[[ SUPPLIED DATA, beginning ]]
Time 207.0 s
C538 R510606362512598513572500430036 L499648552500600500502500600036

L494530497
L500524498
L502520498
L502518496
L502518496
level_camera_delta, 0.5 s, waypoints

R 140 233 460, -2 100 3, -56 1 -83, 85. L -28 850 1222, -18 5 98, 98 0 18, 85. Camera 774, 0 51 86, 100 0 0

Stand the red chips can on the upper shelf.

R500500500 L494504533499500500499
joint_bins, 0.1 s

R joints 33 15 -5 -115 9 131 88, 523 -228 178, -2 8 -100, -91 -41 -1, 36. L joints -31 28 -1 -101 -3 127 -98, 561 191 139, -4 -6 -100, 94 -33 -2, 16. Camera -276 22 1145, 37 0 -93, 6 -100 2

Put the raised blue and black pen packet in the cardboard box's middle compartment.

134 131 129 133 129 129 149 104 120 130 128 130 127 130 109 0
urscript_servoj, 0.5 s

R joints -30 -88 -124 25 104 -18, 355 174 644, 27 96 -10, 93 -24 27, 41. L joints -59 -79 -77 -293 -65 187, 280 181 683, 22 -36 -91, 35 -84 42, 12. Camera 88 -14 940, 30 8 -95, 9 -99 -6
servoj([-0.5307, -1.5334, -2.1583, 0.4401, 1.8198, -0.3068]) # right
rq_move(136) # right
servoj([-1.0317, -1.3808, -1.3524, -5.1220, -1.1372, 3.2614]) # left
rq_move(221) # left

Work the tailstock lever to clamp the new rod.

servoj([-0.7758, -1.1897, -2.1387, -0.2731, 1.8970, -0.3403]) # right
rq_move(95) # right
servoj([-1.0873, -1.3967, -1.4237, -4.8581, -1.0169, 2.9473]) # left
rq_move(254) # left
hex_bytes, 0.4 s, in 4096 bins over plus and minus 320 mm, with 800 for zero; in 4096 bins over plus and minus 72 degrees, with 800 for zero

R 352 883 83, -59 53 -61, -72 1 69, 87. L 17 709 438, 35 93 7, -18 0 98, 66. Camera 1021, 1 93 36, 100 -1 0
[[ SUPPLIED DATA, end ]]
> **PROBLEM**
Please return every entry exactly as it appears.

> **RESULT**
Time 207.0 s
C538 R510606362512598513572500430036 L499648552500600500502500600036

L494530497
L500524498
L502520498
L502518496
L502518496
level_camera_delta, 0.5 s, waypoints

R 140 233 460, -2 100 3, -56 1 -83, 85. L -28 850 1222, -18 5 98, 98 0 18, 85. Camera 774, 0 51 86, 100 0 0

Stand the red chips can on the upper shelf.

R500500500 L494504533499500500499
joint_bins, 0.1 s

R joints 33 15 -5 -115 9 131 88, 523 -228 178, -2 8 -100, -91 -41 -1, 36. L joints -31 28 -1 -101 -3 127 -98, 561 191 139, -4 -6 -100, 94 -33 -2, 16. Camera -276 22 1145, 37 0 -93, 6 -100 2

Put the raised blue and black pen packet in the cardboard box's middle compartment.

134 131 129 133 129 129 149 104 120 130 128 130 127 130 109 0
urscript_servoj, 0.5 s

R joints -30 -88 -124 25 104 -18, 355 174 644, 27 96 -10, 93 -24 27, 41. L joints -59 -79 -77 -293 -65 187, 280 181 683, 22 -36 -91, 35 -84 42, 12. Camera 88 -14 940, 30 8 -95, 9 -99 -6
servoj([-0.5307, -1.5334, -2.1583, 0.4401, 1.8198, -0.3068]) # right
rq_move(136) # right
servoj([-1.0317, -1.3808, -1.3524, -5.1220, -1.1372, 3.2614]) # left
rq_move(221) # left

Work the tailstock lever to clamp the new rod.

servoj([-0.7758, -1.1897, -2.1387, -0.2731, 1.8970, -0.3403]) # right
rq_move(95) # right
servoj([-1.0873, -1.3967, -1.4237, -4.8581, -1.0169, 2.9473]) # left
rq_move(254) # left
hex_bytes, 0.4 s, in 4096 bins over plus and minus 320 mm, with 800 for zero; in 4096 bins over plus and minus 72 degrees, with 800 for zero

R 352 883 83, -59 53 -61, -72 1 69, 87. L 17 709 438, 35 93 7, -18 0 98, 66. Camera 1021, 1 93 36, 100 -1 0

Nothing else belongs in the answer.